Not only is it not open access *publishing* but open access self-archiving
(of their articles published in subscription-only journals) that the
RCUK is mandating for its researchers, but this does not mean that
RCUK researchers will no longer rely on their institutions to provide
access to the journals they subscribe to: How could my giving away my
*own* published articles online provide me with access to the articles
in the journals my institution subscribes to? I give my articles away
so that *other* researchers worldwide whose institutions cannot afford
to subscribe to the journals my articles happened to be published in
can nevertheless access and use them. That is how self-archiving (1)
maximises my own research impact, and, far more important, how it also
(2) maximizes the return on the British public's yearly £3.5 billion
investment in research.

But the THES article also misquotes me on (1):

    THES ("quoting" SH): 'if citations rose by 50 to 250 per cent
    because of online *open-access publishing* [sic: italics mine, but
    not the words] researchers could gain more than £2.5 million a year
    in potential salary increases, grants and funding renewals'

This simply leaves out altogether (2) the far more important £1.5 billion loss
in potential returns on the British public's yearly £3.5 billion pound
investment in research (in the form of at least 50% more citations). Nor
is this an if/then pipe-dream: The projections are based on objective,
published measurements of the degree to which self-archiving increases
research impact.

But by far the worst inaccuracy in the THES article -- and it really does
a disservice to those who pin their hopes on the RCUK policy for
maximising British research impact -- is the gratuitous exaggeration of
what is a real but remediable flaw in the current wording of the RCUK
proposal. The current draft says

    RCUK: 'Deposit should take place at the earliest opportunity,
    wherever possible at or around the time of publication.'

But the THES article instead says:

    THES: 'Under the proposals from Research Councils UK, published work
    would not necessarily go online immediately. Academics and publishers
    would be allowed a grace period, which could last anywhere from a
    few months up to several years. The publisher would determine the
    exclusion period...'

This is utter nonsense, and it would make a nonsense of the RCUK policy,
if this were indeed the form it took. The RCUK's current language simply
needs to be made more precise:

    SH: 'Deposit must take place immediately upon acceptance for
    publication, and access should be made open at the earliest
    opportunity, wherever possible at or around the time of publication.'

(In the meanwhile, the article has already been made visible webwide,
so the authors can already email eprints of it to all those email
eprint-requesters whose institutions cannot afford to access it,
thereby still maximising its impact -- but with more author keystrokes
per article than altogether necessary.)

The 8 co-signatories of the open letter in support of the RCUK policy,
including the inventor of the web, Sir Tim Berners-Lee, are quoted
correctly on this, but the THES authors don't seem to notice that
what they themselves have written in THES is contradicted by the
co-signatories' quote:

    TB-L et al: 'We believe the RCUK should go ahead and implement its
    *immediate* [italics mine] self-archiving mandate, without delay.'
    http://openaccess.eprints.org/index.php?/archives/18-guid.html

(More trivially, the THES authors name 4 universities, corresponding
to one each of 4 of the 8 co-signatories, but omit Southampton, the
university of all 4 of the remaining co-signatories, including Sir Tim!)

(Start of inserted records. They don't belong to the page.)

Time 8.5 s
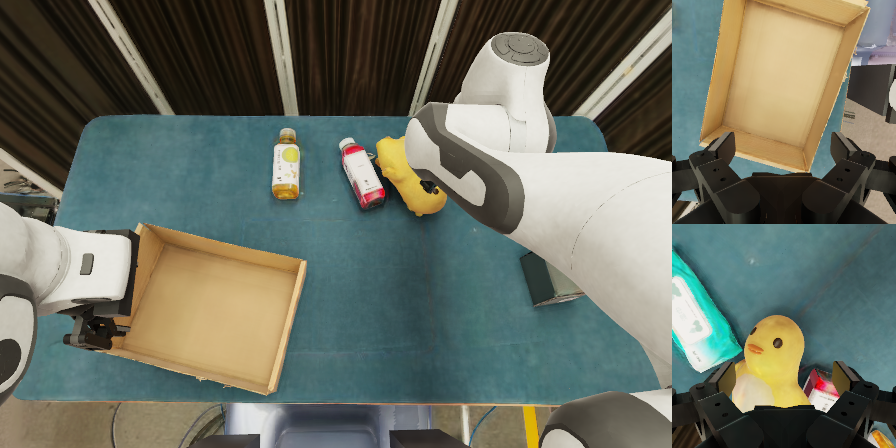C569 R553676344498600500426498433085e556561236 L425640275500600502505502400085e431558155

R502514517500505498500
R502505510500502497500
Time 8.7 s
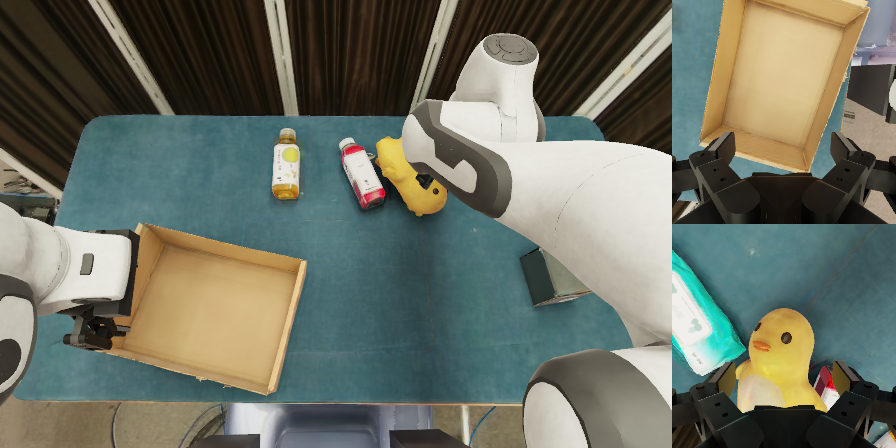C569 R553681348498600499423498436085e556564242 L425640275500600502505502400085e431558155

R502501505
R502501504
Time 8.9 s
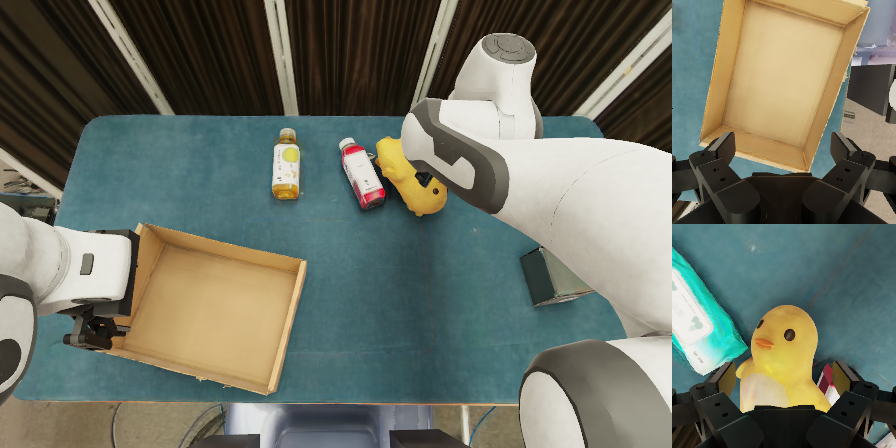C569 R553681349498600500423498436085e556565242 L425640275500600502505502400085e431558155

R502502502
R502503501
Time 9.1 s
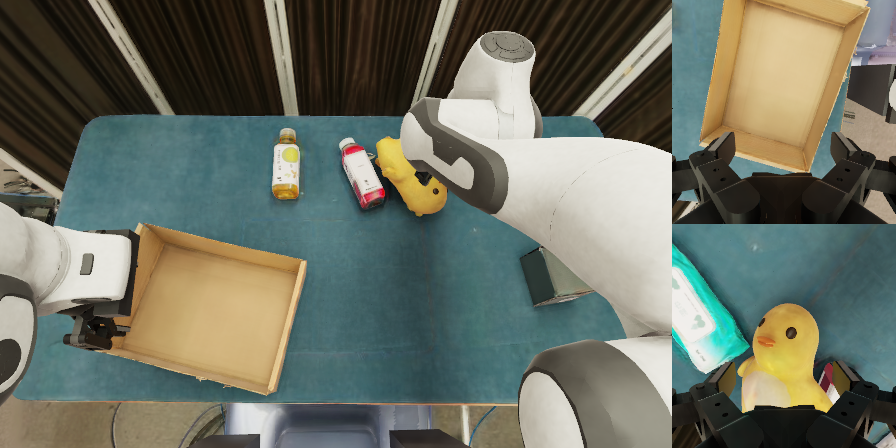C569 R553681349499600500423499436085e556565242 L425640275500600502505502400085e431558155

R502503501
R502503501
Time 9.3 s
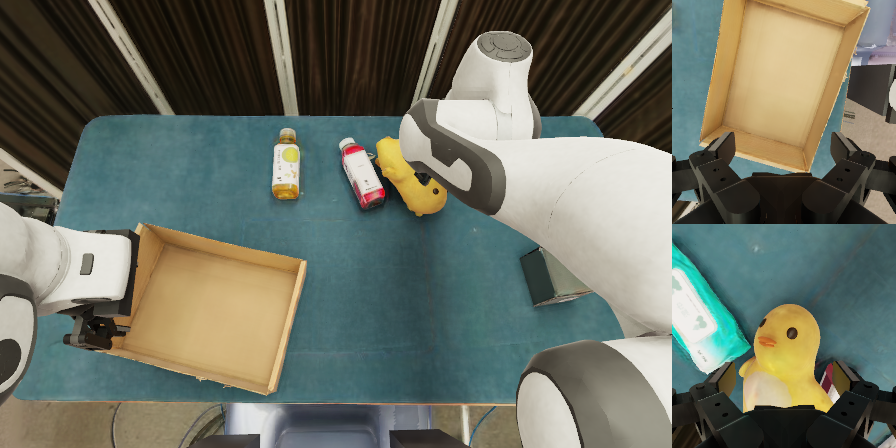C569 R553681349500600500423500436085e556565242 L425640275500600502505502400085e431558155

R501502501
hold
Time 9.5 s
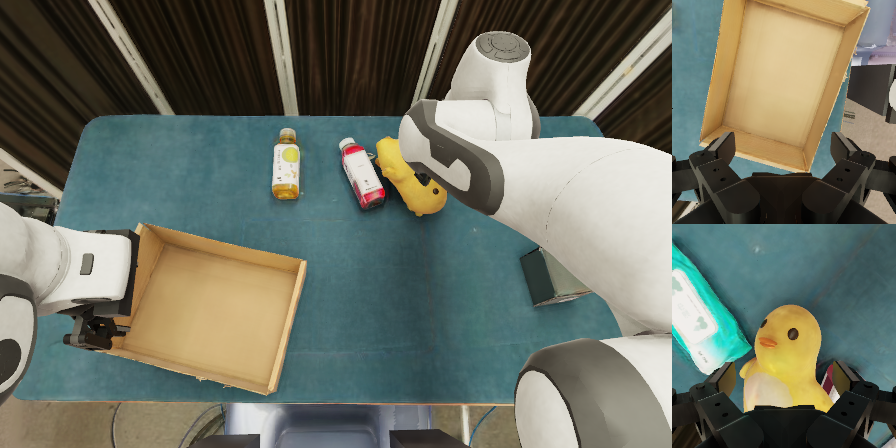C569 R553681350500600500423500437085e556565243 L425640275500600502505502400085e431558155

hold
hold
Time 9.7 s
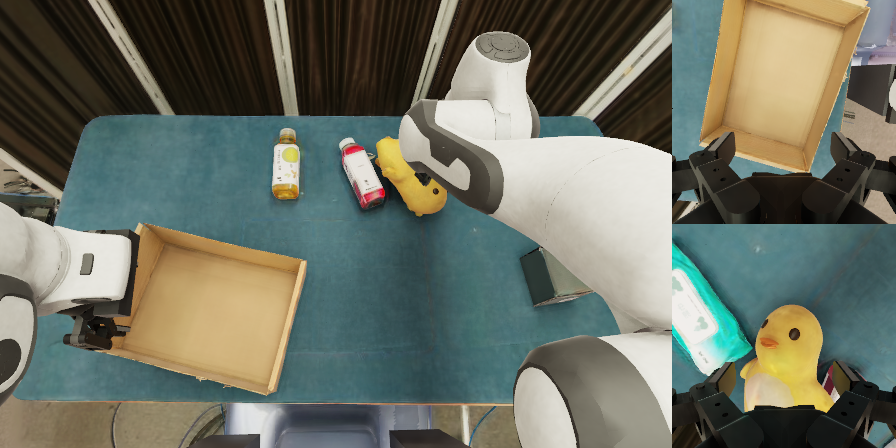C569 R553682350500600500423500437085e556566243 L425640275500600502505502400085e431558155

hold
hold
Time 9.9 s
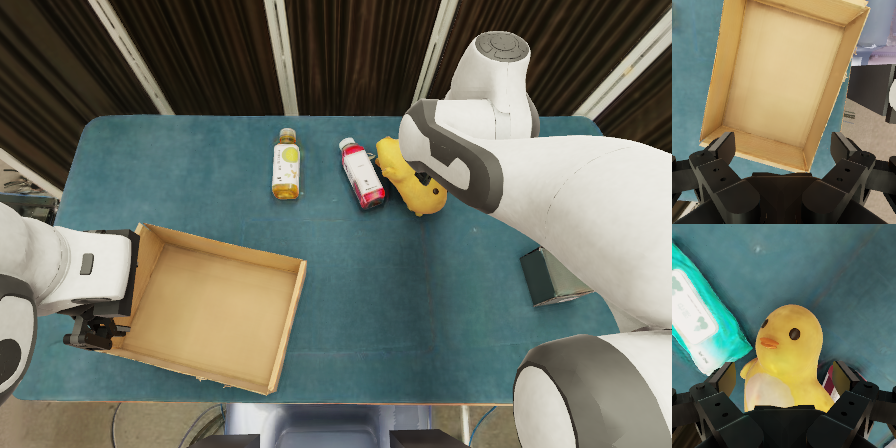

The last piece of nonsense is this:

    THES: 'Universities are not obliged to implement a repository system,
    which costs about £80,000 to set up and about £40,000 a year in
    maintenance.'

This too is based on a flaw in the current wording of the policy, which
actually says:

    RCUK: '[the articles] should be deposited in an appropriate e-print
    repository (either institutional or subject-based) wherever such a
    repository is available to the award-holder.'

But the cost of creating and maintaining an institutional repository is in
reality less than 10% of the arbitrary and inflated figures cited by THES.